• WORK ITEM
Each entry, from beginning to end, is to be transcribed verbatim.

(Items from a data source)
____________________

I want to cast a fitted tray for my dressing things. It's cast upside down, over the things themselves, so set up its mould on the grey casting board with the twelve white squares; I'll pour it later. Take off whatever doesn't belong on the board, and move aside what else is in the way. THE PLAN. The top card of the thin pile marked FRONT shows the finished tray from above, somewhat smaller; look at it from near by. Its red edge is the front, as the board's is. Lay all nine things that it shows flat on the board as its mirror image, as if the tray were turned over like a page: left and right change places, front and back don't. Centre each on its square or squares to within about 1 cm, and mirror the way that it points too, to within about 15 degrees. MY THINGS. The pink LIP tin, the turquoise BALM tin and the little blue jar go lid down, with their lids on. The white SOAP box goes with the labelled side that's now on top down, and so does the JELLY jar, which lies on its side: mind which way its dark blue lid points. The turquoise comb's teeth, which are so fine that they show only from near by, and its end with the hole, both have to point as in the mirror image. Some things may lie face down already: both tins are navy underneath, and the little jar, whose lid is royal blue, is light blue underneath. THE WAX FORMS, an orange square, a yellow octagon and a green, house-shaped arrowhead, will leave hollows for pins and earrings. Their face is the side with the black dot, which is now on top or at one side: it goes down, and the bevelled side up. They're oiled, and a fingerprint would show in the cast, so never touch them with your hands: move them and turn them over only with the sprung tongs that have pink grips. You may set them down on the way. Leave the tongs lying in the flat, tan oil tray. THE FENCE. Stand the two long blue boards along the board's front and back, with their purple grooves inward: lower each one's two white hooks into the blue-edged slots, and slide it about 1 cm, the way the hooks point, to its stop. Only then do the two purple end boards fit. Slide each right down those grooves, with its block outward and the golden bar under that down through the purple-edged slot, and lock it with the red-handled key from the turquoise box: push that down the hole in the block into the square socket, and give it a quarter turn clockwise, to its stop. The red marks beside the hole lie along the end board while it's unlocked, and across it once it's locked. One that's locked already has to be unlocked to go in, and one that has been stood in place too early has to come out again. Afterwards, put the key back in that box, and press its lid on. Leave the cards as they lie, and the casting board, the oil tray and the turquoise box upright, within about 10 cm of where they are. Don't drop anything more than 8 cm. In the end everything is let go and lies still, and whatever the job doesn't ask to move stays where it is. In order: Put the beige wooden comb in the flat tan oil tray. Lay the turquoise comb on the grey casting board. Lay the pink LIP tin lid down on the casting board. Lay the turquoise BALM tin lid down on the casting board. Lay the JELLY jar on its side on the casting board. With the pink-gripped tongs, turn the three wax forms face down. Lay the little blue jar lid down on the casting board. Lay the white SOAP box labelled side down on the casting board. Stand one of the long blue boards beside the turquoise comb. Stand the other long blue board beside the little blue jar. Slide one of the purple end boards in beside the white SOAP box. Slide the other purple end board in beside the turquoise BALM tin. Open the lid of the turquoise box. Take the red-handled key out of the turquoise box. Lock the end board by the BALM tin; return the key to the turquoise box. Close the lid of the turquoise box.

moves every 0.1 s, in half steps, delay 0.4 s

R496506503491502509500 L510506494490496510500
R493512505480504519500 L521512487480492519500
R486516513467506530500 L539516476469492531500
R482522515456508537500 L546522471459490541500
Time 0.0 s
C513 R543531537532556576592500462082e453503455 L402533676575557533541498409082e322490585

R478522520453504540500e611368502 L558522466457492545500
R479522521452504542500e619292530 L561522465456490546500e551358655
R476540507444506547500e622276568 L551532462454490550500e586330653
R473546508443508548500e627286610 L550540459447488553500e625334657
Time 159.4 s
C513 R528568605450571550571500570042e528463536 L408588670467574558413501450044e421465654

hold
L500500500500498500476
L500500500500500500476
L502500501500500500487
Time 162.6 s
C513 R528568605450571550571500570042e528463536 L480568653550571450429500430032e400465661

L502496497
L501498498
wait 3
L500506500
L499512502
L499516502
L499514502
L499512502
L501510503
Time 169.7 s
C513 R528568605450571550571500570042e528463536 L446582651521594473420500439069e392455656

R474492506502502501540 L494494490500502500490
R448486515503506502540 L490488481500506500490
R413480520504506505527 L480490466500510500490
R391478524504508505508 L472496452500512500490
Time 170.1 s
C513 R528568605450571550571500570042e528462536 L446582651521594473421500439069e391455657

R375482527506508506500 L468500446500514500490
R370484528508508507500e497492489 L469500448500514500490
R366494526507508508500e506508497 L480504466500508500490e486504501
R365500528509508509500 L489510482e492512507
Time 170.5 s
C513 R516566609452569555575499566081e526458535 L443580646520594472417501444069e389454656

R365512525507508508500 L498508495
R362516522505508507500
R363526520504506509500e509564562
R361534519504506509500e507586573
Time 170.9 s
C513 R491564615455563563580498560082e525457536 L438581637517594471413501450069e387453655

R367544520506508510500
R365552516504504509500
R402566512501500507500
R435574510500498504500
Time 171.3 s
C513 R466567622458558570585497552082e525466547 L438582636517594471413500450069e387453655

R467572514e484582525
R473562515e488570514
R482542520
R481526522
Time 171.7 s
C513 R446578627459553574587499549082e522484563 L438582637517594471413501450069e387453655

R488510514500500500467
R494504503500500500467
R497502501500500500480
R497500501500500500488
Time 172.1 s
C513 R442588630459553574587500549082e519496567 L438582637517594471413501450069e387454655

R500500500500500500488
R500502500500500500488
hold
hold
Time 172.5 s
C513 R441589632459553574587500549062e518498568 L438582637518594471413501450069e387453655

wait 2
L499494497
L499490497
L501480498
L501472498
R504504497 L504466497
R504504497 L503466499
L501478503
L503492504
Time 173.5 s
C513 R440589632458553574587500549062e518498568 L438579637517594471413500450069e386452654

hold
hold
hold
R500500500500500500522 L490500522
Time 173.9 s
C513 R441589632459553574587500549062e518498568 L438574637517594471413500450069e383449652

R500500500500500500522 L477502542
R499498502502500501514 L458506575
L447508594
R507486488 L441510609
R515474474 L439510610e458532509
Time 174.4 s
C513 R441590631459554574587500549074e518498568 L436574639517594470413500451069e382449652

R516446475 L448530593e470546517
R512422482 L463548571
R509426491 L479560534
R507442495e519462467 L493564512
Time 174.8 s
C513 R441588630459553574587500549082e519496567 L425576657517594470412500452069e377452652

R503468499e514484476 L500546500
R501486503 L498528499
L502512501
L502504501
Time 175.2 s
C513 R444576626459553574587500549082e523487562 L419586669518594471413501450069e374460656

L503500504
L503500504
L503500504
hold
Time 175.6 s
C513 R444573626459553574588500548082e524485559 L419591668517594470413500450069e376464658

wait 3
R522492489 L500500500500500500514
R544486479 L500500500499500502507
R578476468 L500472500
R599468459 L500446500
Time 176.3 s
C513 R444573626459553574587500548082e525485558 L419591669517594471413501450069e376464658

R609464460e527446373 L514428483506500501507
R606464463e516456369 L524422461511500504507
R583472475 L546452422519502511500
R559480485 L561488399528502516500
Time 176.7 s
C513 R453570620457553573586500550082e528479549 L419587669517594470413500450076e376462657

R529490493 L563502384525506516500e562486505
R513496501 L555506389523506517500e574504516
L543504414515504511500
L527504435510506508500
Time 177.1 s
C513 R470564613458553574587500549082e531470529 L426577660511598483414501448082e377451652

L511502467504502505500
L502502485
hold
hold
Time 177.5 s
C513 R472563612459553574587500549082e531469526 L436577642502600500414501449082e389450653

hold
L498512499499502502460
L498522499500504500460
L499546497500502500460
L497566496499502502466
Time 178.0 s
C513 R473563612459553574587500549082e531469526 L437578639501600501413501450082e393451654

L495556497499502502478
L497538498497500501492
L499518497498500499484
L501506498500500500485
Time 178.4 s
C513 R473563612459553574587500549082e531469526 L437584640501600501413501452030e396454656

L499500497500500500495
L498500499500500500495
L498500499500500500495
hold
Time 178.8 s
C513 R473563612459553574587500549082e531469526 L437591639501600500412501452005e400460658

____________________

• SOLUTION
I want to cast a fitted tray for my dressing things. It's cast upside down, over the things themselves, so set up its mould on the grey casting board with the twelve white squares; I'll pour it later. Take off whatever doesn't belong on the board, and move aside what else is in the way. THE PLAN. The top card of the thin pile marked FRONT shows the finished tray from above, somewhat smaller; look at it from near by. Its red edge is the front, as the board's is. Lay all nine things that it shows flat on the board as its mirror image, as if the tray were turned over like a page: left and right change places, front and back don't. Centre each on its square or squares to within about 1 cm, and mirror the way that it points too, to within about 15 degrees. MY THINGS. The pink LIP tin, the turquoise BALM tin and the little blue jar go lid down, with their lids on. The white SOAP box goes with the labelled side that's now on top down, and so does the JELLY jar, which lies on its side: mind which way its dark blue lid points. The turquoise comb's teeth, which are so fine that they show only from near by, and its end with the hole, both have to point as in the mirror image. Some things may lie face down already: both tins are navy underneath, and the little jar, whose lid is royal blue, is light blue underneath. THE WAX FORMS, an orange square, a yellow octagon and a green, house-shaped arrowhead, will leave hollows for pins and earrings. Their face is the side with the black dot, which is now on top or at one side: it goes down, and the bevelled side up. They're oiled, and a fingerprint would show in the cast, so never touch them with your hands: move them and turn them over only with the sprung tongs that have pink grips. You may set them down on the way. Leave the tongs lying in the flat, tan oil tray. THE FENCE. Stand the two long blue boards along the board's front and back, with their purple grooves inward: lower each one's two white hooks into the blue-edged slots, and slide it about 1 cm, the way the hooks point, to its stop. Only then do the two purple end boards fit. Slide each right down those grooves, with its block outward and the golden bar under that down through the purple-edged slot, and lock it with the red-handled key from the turquoise box: push that down the hole in the block into the square socket, and give it a quarter turn clockwise, to its stop. The red marks beside the hole lie along the end board while it's unlocked, and across it once it's locked. One that's locked already has to be unlocked to go in, and one that has been stood in place too early has to come out again. Afterwards, put the key back in that box, and press its lid on. Leave the cards as they lie, and the casting board, the oil tray and the turquoise box upright, within about 10 cm of where they are. Don't drop anything more than 8 cm. In the end everything is let go and lies still, and whatever the job doesn't ask to move stays where it is. In order: Put the beige wooden comb in the flat tan oil tray. Lay the turquoise comb on the grey casting board. Lay the pink LIP tin lid down on the casting board. Lay the turquoise BALM tin lid down on the casting board. Lay the JELLY jar on its side on the casting board. With the pink-gripped tongs, turn the three wax forms face down. Lay the little blue jar lid down on the casting board. Lay the white SOAP box labelled side down on the casting board. Stand one of the long blue boards beside the turquoise comb. Stand the other long blue board beside the little blue jar. Slide one of the purple end boards in beside the white SOAP box. Slide the other purple end board in beside the turquoise BALM tin. Open the lid of the turquoise box. Take the red-handled key out of the turquoise box. Lock the end board by the BALM tin; return the key to the turquoise box. Close the lid of the turquoise box.

moves every 0.1 s, in half steps, delay 0.4 s

R496506503491502509500 L510506494490496510500
R493512505480504519500 L521512487480492519500
R486516513467506530500 L539516476469492531500
R482522515456508537500 L546522471459490541500
Time 0.0 s
C513 R543531537532556576592500462082e453503455 L402533676575557533541498409082e322490585

R478522520453504540500e611368502 L558522466457492545500
R479522521452504542500e619292530 L561522465456490546500e551358655
R476540507444506547500e622276568 L551532462454490550500e586330653
R473546508443508548500e627286610 L550540459447488553500e625334657
Time 159.4 s
C513 R528568605450571550571500570042e528463536 L408588670467574558413501450044e421465654

hold
L500500500500498500476
L500500500500500500476
L502500501500500500487
Time 162.6 s
C513 R528568605450571550571500570042e528463536 L480568653550571450429500430032e400465661

L502496497
L501498498
wait 3
L500506500
L499512502
L499516502
L499514502
L499512502
L501510503
Time 169.7 s
C513 R528568605450571550571500570042e528463536 L446582651521594473420500439069e392455656

R474492506502502501540 L494494490500502500490
R448486515503506502540 L490488481500506500490
R413480520504506505527 L480490466500510500490
R391478524504508505508 L472496452500512500490
Time 170.1 s
C513 R528568605450571550571500570042e528462536 L446582651521594473421500439069e391455657

R375482527506508506500 L468500446500514500490
R370484528508508507500e497492489 L469500448500514500490
R366494526507508508500e506508497 L480504466500508500490e486504501
R365500528509508509500 L489510482e492512507
Time 170.5 s
C513 R516566609452569555575499566081e526458535 L443580646520594472417501444069e389454656

R365512525507508508500 L498508495
R362516522505508507500
R363526520504506509500e509564562
R361534519504506509500e507586573
Time 170.9 s
C513 R491564615455563563580498560082e525457536 L438581637517594471413501450069e387453655

R367544520506508510500
R365552516504504509500
R402566512501500507500
R435574510500498504500
Time 171.3 s
C513 R466567622458558570585497552082e525466547 L438582636517594471413500450069e387453655

R467572514e484582525
R473562515e488570514
R482542520
R481526522
Time 171.7 s
C513 R446578627459553574587499549082e522484563 L438582637517594471413501450069e387453655

R488510514500500500467
R494504503500500500467
R497502501500500500480
R497500501500500500488
Time 172.1 s
C513 R442588630459553574587500549082e519496567 L438582637517594471413501450069e387454655

R500500500500500500488
R500502500500500500488
hold
hold
Time 172.5 s
C513 R441589632459553574587500549062e518498568 L438582637518594471413501450069e387453655

wait 2
L499494497
L499490497
L501480498
L501472498
R504504497 L504466497
R504504497 L503466499
L501478503
L503492504
Time 173.5 s
C513 R440589632458553574587500549062e518498568 L438579637517594471413500450069e386452654

hold
hold
hold
R500500500500500500522 L490500522
Time 173.9 s
C513 R441589632459553574587500549062e518498568 L438574637517594471413500450069e383449652

R500500500500500500522 L477502542
R499498502502500501514 L458506575
L447508594
R507486488 L441510609
R515474474 L439510610e458532509
Time 174.4 s
C513 R441590631459554574587500549074e518498568 L436574639517594470413500451069e382449652

R516446475 L448530593e470546517
R512422482 L463548571
R509426491 L479560534
R507442495e519462467 L493564512
Time 174.8 s
C513 R441588630459553574587500549082e519496567 L425576657517594470412500452069e377452652

R503468499e514484476 L500546500
R501486503 L498528499
L502512501
L502504501
Time 175.2 s
C513 R444576626459553574587500549082e523487562 L419586669518594471413501450069e374460656

L503500504
L503500504
L503500504
hold
Time 175.6 s
C513 R444573626459553574588500548082e524485559 L419591668517594470413500450069e376464658

wait 3
R522492489 L500500500500500500514
R544486479 L500500500499500502507
R578476468 L500472500
R599468459 L500446500
Time 176.3 s
C513 R444573626459553574587500548082e525485558 L419591669517594471413501450069e376464658

R609464460e527446373 L514428483506500501507
R606464463e516456369 L524422461511500504507
R583472475 L546452422519502511500
R559480485 L561488399528502516500
Time 176.7 s
C513 R453570620457553573586500550082e528479549 L419587669517594470413500450076e376462657

R529490493 L563502384525506516500e562486505
R513496501 L555506389523506517500e574504516
L543504414515504511500
L527504435510506508500
Time 177.1 s
C513 R470564613458553574587500549082e531470529 L426577660511598483414501448082e377451652

L511502467504502505500
L502502485
hold
hold
Time 177.5 s
C513 R472563612459553574587500549082e531469526 L436577642502600500414501449082e389450653

hold
L498512499499502502460
L498522499500504500460
L499546497500502500460
L497566496499502502466
Time 178.0 s
C513 R473563612459553574587500549082e531469526 L437578639501600501413501450082e393451654

L495556497499502502478
L497538498497500501492
L499518497498500499484
L501506498500500500485
Time 178.4 s
C513 R473563612459553574587500549082e531469526 L437584640501600501413501452030e396454656

L499500497500500500495
L498500499500500500495
L498500499500500500495
hold
Time 178.8 s
C513 R473563612459553574587500549082e531469526 L437591639501600500412501452005e400460658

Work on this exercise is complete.